Four-year-old Kun (voiced by Moka Kamishiraishi) is unimpressed when his young parents bring home his new baby sister Mirai. Poor Mum (Kumiko Asou) and Dad (Gen Hoshino) already struggle balancing baby care with their demanding day jobs, but life gets that more stressful when an insecure Kun throws daily tantrums and, worse yet, lashes out at his sister. Then one day while stomping around the back garden Kun unexpectedly stumbles through a magical time portal. It brings Kun face to face with a feisty teenage Mirai (Haru Kuroki) who not only demands her "big" brother behave nicer towards her infant self but also help save their family's future.
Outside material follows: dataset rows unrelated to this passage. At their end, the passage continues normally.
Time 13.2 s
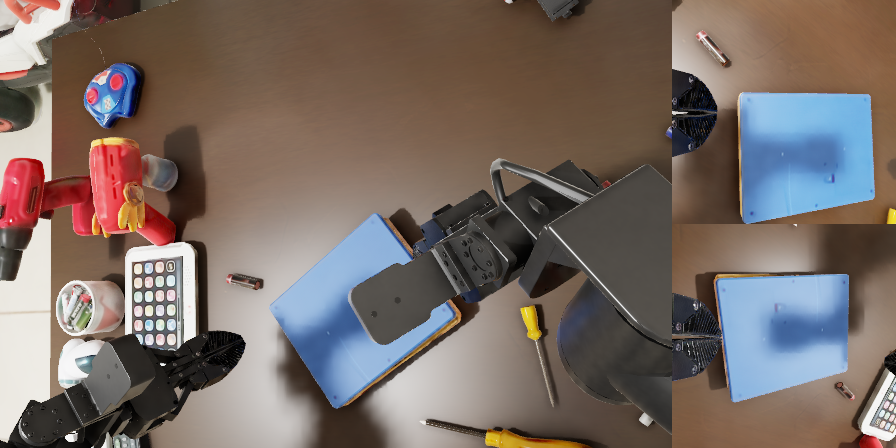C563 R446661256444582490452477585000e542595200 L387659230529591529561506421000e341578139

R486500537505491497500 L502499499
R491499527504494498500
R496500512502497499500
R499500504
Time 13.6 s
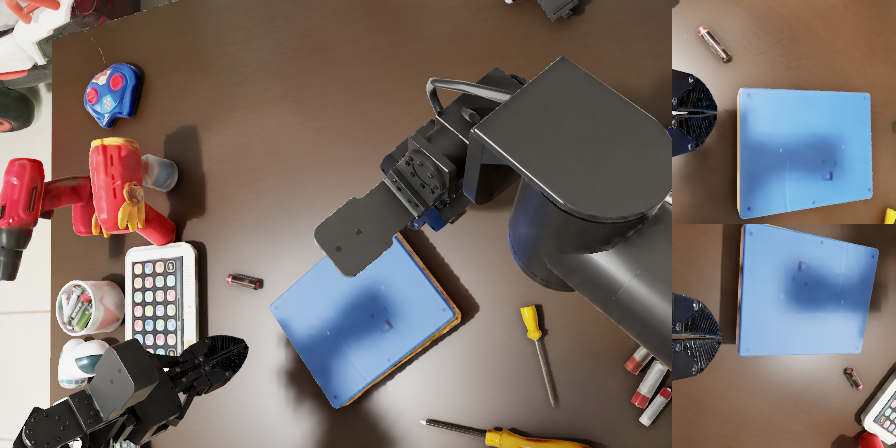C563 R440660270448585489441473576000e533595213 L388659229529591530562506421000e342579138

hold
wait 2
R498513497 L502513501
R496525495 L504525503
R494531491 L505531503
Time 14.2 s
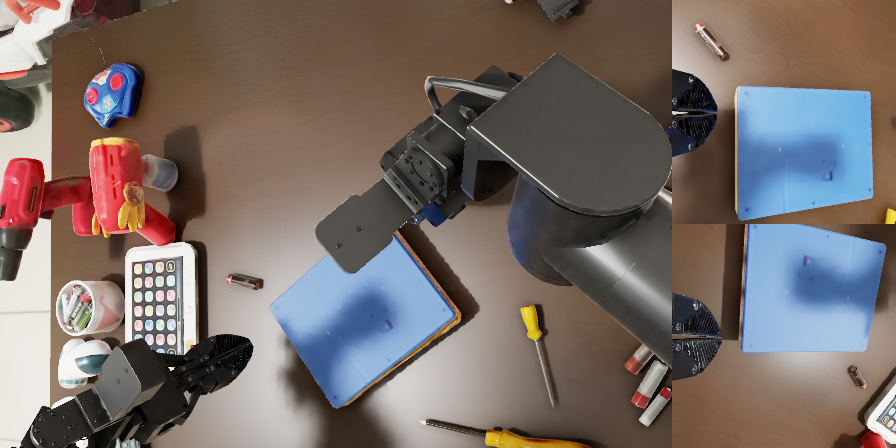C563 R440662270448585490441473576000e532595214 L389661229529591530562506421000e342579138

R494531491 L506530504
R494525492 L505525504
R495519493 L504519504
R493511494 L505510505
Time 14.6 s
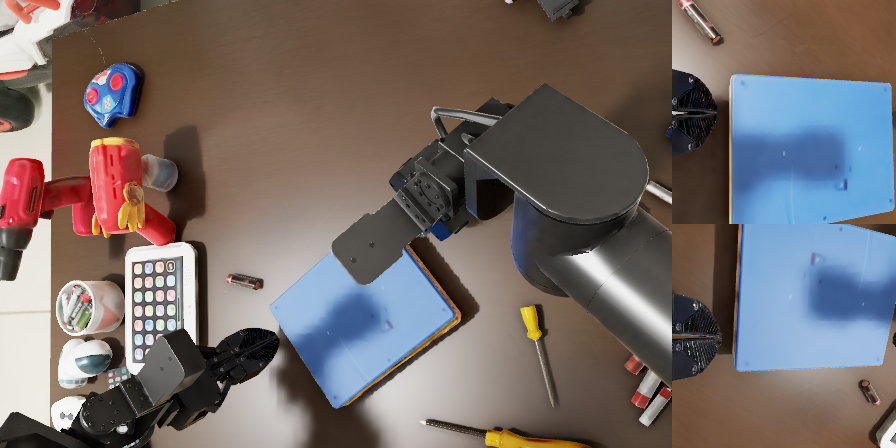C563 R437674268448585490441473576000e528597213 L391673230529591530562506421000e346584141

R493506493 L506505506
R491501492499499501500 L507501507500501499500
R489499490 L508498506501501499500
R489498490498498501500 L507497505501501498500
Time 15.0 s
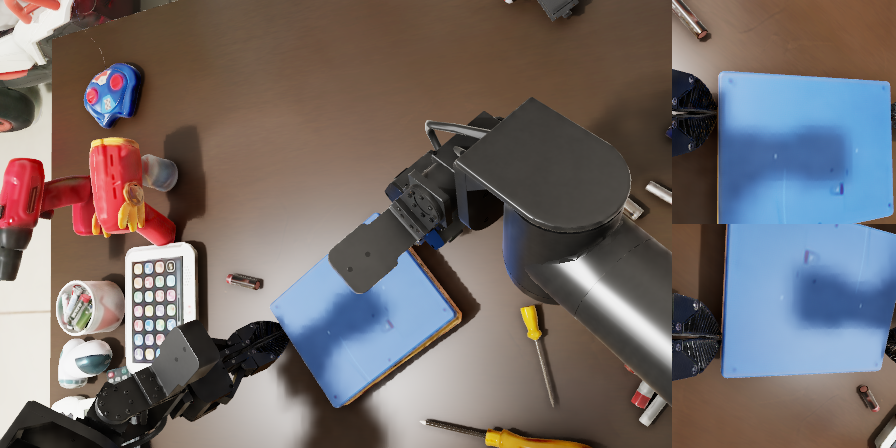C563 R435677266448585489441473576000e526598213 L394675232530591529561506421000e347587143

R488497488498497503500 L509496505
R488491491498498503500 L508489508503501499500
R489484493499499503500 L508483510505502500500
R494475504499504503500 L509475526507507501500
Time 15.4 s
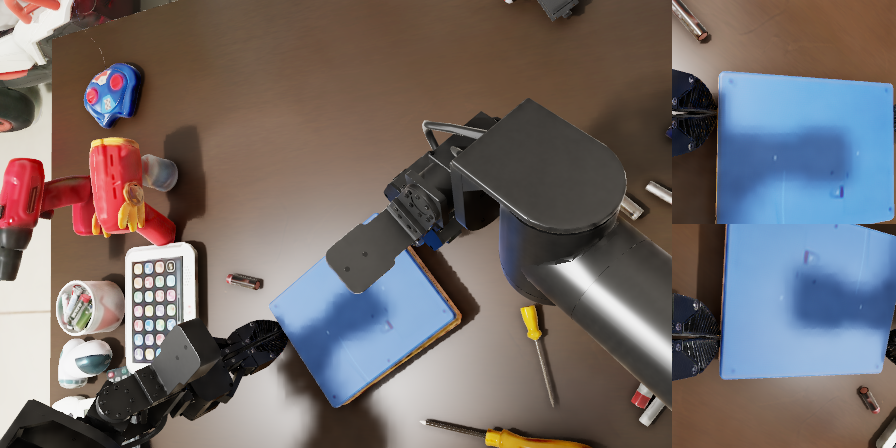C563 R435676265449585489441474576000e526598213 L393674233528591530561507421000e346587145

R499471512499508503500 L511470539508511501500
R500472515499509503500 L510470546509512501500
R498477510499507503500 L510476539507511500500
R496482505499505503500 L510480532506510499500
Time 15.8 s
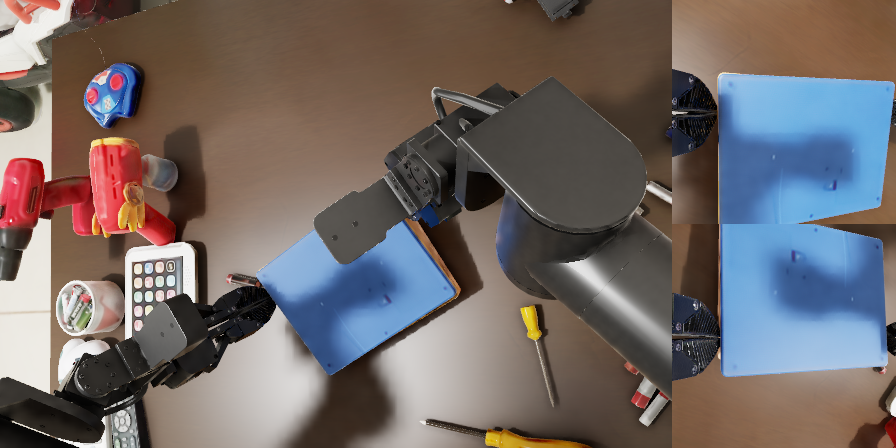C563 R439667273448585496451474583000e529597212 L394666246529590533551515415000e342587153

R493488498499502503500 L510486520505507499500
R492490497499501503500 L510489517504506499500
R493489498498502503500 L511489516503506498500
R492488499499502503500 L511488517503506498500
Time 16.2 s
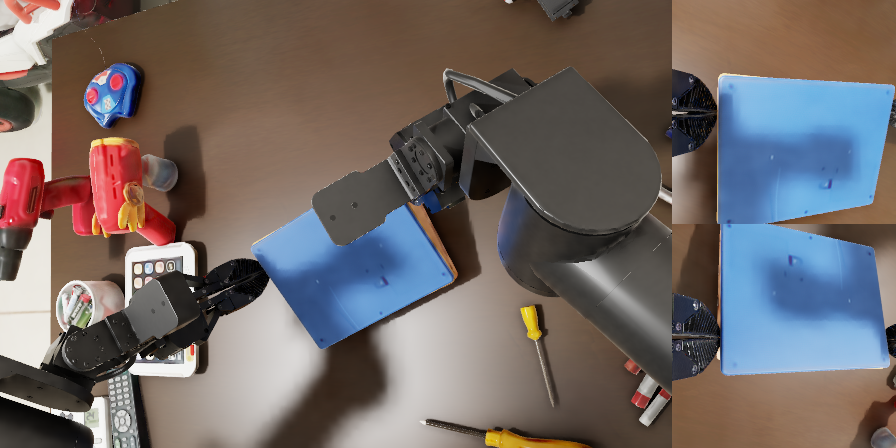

Mamoru Hosoda, the groundbreaking anime auteur behind Belle (2021), Summer Wars (2009) and The Girl Who Leapt Through Time (2006), is fascinated with shifting dynamics in contemporary Japanese families. In the case of Mirai a sibling relationship flipped upside down thanks to time travel shenanigans. Many a child goes through the same feelings of anxiety as young Kun. That nagging sense they have been abruptly usurped by a younger, cuter sibling whose infant vulnerabilities exert a stronger grasp of their parents' attention. Kun’s bratty behaviour and inarticulate resentment are portrayed here with a level of psychological acuity and, perhaps more crucially, non-judgemental empathy that distinguish Mirai as an especially insightful, engaging slice-of-life fantasy. The main thrust of the narrative is that Kun's time-displaced encounters with not only teenaged Mirai but his mother as a child and grandfather as a cool young man grant him insights into their feelings. And so allow Kun to find a fresh place within a family dynamic altered by the arrival of his sister.
Those more accustomed to faster paced fantasies may find the setup too slow. Yet its defiantly earthbound domestic drama, tonally different but not far removed from the intro to Pixar's Up (2009), lays crucial groundwork for the film’s primary theme. Kun might be the chief protagonist and Mirai more a catalyst than a character but this is really a story about a family muddling through daily dramas as best as they can. True to form Hosoda observes the shift in domestic life in modern Japan as a hapless stay-at-home dad finds he is out of his depth while mom navigates a complex mix of resentment and guilt. Remarkably for an animated film aimed at family audiences Mirai does not sugar coat tensions between couples raising children nor their tendency to lash out at each other. Even so the story ultimately evolves into a loving portrait of family with poignant musings about the cyclical nature of parenthood and childhood. Admittedly the episodic narrative could almost be a series of YouTube shorts but be patient. The story eventually coalesces into an astonishing fantastical third act that transforms Kun's childhood anxieties and identity crisis into a full blown existential nightmare. This in turn segues into a mind-blowing and genuinely moving cosmic odyssey through Kun and Mirai's family’s entire lifespan. Akin to, believe it or not, a more upbeat, family friendly anime version of Gaspar Noe's similarly metaphysical Enter the Void (2009). I'm not joking. Incidentally Tatsuro Yamashita's jaunty opening and closing themes are seriously infectious J-pop bops.